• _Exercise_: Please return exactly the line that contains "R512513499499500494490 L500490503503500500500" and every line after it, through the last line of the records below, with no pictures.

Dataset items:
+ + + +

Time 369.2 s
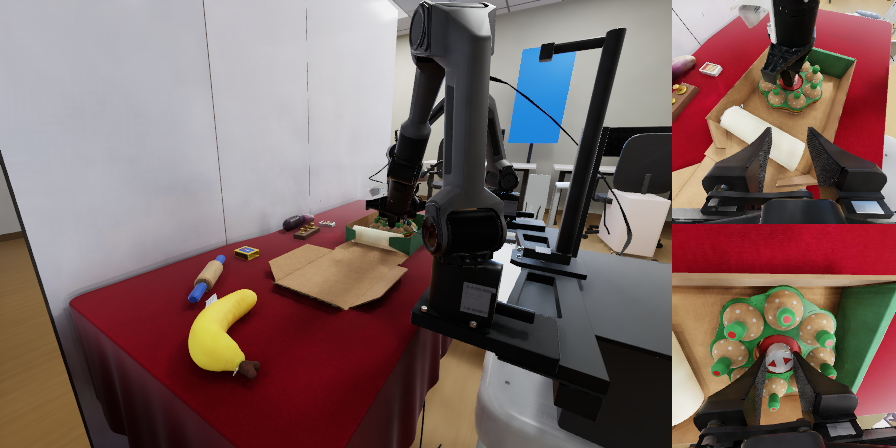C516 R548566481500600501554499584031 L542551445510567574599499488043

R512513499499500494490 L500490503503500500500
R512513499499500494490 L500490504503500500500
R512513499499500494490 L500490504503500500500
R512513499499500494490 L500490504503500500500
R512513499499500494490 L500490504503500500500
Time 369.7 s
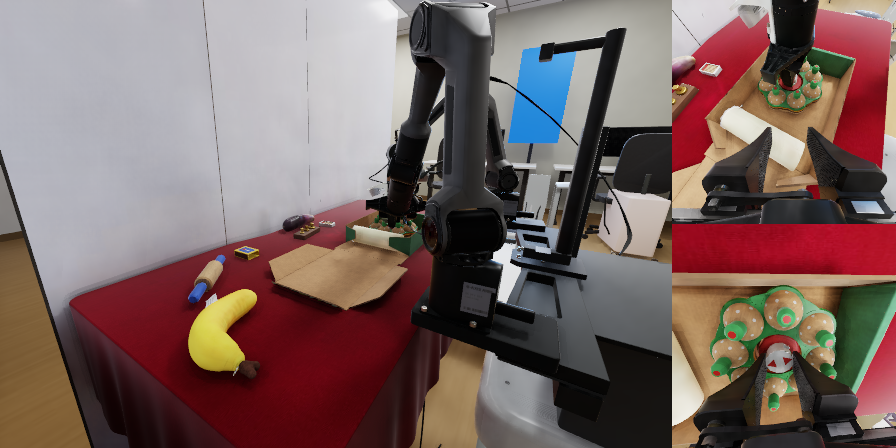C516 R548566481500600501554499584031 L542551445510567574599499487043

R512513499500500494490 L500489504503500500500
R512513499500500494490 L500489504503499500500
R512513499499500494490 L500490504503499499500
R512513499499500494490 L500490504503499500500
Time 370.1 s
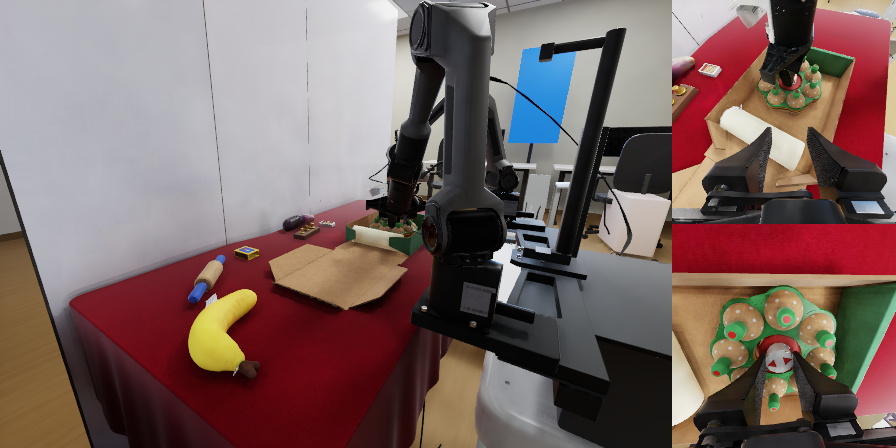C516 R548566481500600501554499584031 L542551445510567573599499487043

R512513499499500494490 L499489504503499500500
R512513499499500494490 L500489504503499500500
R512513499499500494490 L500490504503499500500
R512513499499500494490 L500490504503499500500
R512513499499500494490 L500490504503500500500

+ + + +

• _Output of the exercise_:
R512513499499500494490 L500490503503500500500
R512513499499500494490 L500490504503500500500
R512513499499500494490 L500490504503500500500
R512513499499500494490 L500490504503500500500
R512513499499500494490 L500490504503500500500
Time 369.7 s
C516 R548566481500600501554499584031 L542551445510567574599499487043

R512513499500500494490 L500489504503500500500
R512513499500500494490 L500489504503499500500
R512513499499500494490 L500490504503499499500
R512513499499500494490 L500490504503499500500
Time 370.1 s
C516 R548566481500600501554499584031 L542551445510567573599499487043

R512513499499500494490 L499489504503499500500
R512513499499500494490 L500489504503499500500
R512513499499500494490 L500490504503499500500
R512513499499500494490 L500490504503499500500
R512513499499500494490 L500490504503500500500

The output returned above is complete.